No rush we are all busy.

I wrote up a detail for ease of understanding. Sorry if it is long. See below:

My operating system is:

OPERATING SYSTEM:
uname -a
SunOS snslcsunu04 5.10 Generic_150400-13 sun4u sparc SUNW,SPARC-Enterprise

DESCRIPTION OF PROBLEM:

We have 5 servers the each have over a hundred oracle databases. The issue isn’t with the databases it is with the servers. We are getting a lot of dropped connections on the server but don’t know which databases are refusing connections. I need to design a metric that can track those databases via numbers as to which one is getting worse or better.

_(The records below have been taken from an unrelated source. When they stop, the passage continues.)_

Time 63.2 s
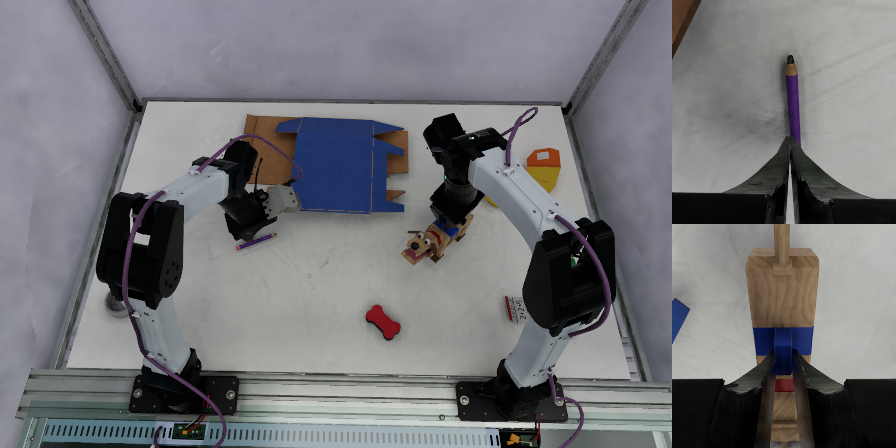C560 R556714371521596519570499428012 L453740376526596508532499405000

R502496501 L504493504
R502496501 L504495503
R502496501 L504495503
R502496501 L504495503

We need to analyze the trace files every day on the “TNS-12535: TNSSmilieperation timed out” for example for all the databases in the
/oracle/diag/rdbms/*/*/trace directory. Where the * is the name of the database twice for clarification.

Here is MY THINKING and what I got so far.

find /oracle/diag/rdbms/*/*/trace –type f -name '*d00*.trc' -mtime 0 -exec egrep -c 'TNS-12535: TNSSmilieperation timed out' '{}' '+'
OUTPUT:
/oracle/diag/rdbms/abcdef/abcdef/trace/abcdef_d001_21751.trc:11
/oracle/diag/rdbms/abcdef/abcdef/trace/abcdef_d000_21750.trc:27
/oracle/diag/rdbms/ghijkl/ghijkl/trace/ghijkl_d001_22002.trc:61
/oracle/diag/rdbms/ghijkl/ghijkl/trace/ghijkl_d000_22001.trc:57

GOAL: My final OUTPUT will be the same as above but with lesser numbers and/or lesser lines.

Now I need to go through these 4 above looking for the data in this case ‘2015-01-26’. First though I need to remove the excess information on the string the colon and the number . I do that by using awk. Here is my syntax:

find /oracle/diag/rdbms/*/*/trace -type f -name '*d00*.trc' -mtime 0 -exec egrep -c 'TNS-12535: TNSSmilieperation timed out' '{}' '+' | awk -F: '{print $1}'

OUTPUT: Notice there are no trailing : or numbers.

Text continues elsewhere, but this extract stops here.